He wept harder, ashamed of his selfishness, ashamed of his shame, terribly, terribly afraid.

In the next cell, as the fearsome man’s track pants swished, swished, Saeed prayed for the strength and will to persevere. To keep his secrets hidden deeply where no one could find them.

 

His cell door swung open. Somehow, he’d fallen asleep. Two military-looking men in blue fatigues and black ball caps handcuffed him and led him down the hall—the man in the track suit was gone—and out the back of the station to an unmarked car. One of the men wore glasses with thick black frames. The other, about Saeed’s age, had a pointed goatee and a thin black moustache.

“Wait,” Saeed said, as they pulled him along in his socks, asking who the men were and where they were taking him. Ignoring him, they shoved him in the backseat. The older man sat in front, started the engine. All was still dark. The clock on the dash, green numbers: four fifty-nine.

Saeed asked again where they were going. The younger man turned in the passenger seat and slapped him, caught him above the eye. The thud of flesh-on-flesh cracked in the car. Saeed gave a mousy cry as the blow knocked him sideways and laid him out flat across the seat.

They sped north on the highway. He asked once more, meekly, where they were going.

Neither man responded. They drove on, expressionless, as if Saeed weren’t there.

 

By dawn, they reached the prison, a quadrant of five-story buildings surrounded by a high fence topped with spools of razor teeth. The men pulled Saeed from the car and marched him across the lot. Everyone in Jordan knew of Muwaqqar, the prison for gangsters, killers, and terrorists, but it was as if Saeed hadn’t believed it truly existed until he saw it with his own eyes, and in its shadow, feet smarting on the gravel, he felt helpless, awestruck, like a child.

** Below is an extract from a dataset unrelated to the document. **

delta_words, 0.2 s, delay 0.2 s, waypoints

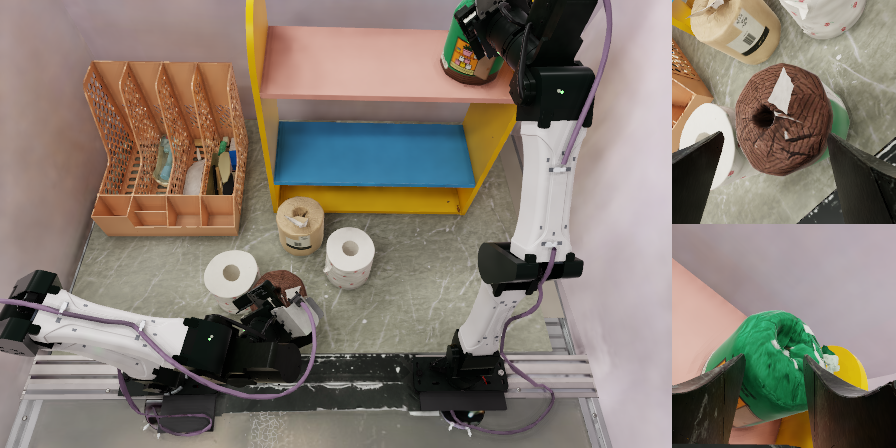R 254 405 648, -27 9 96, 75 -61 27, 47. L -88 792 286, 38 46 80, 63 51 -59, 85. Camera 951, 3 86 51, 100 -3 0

The man with the glasses swiped a card over an electric eye and the tall, steel doors ahead hissed open. Inside, past a fat guard at a desk drinking tea while reading that morning’s Jordanian Times, they escorted Saeed two floors below and turned down a maze of hallways at a fast clip.

They stopped in front of a cell, one of many in the corridor, unlocked his handcuffs, pushed him inside, and slammed the door shut. On a knee, he put his ear to the flap in the door meant for passing him meals. He listened to the guards’ footsteps receding in the hall. He didn’t know why.

All day, Saeed sweated and paced. Though the hall outside was cool, the sun shone directly into his cell, one meter wide and two meters deep, concrete block and painted white, the tile floor a flat, smoky grey. The prison was built into a hillside. Over time, the building had settled, leaving the cells on that side of the ground floor canted toward the window, which was covered by steel mesh. Out it, blue morning fog hung over mountains in the distance. Between them and the prison was scorched earth, trees recently logged out en masse, row after row after row of mangled stumps.

After sundown, on his cot, steel springs under a lifeless mattress, as prisoners called out windows, blithering in anguish, he thought of Rowaida and his mother, of what they must’ve been going through, beside themselves with worry since the morning, calling the police. Or perhaps the police had told them everything, and like him, they were up all night, restless with disbelief.

 

To wash and relieve himself, Saeed used the compact corner unit in his cell, the sink with a pair of timed, button faucets built-in atop the toilet tank, all of it polished chrome like the table in the bright room down the hall upon which the interrogator drummed his long, smooth fingers.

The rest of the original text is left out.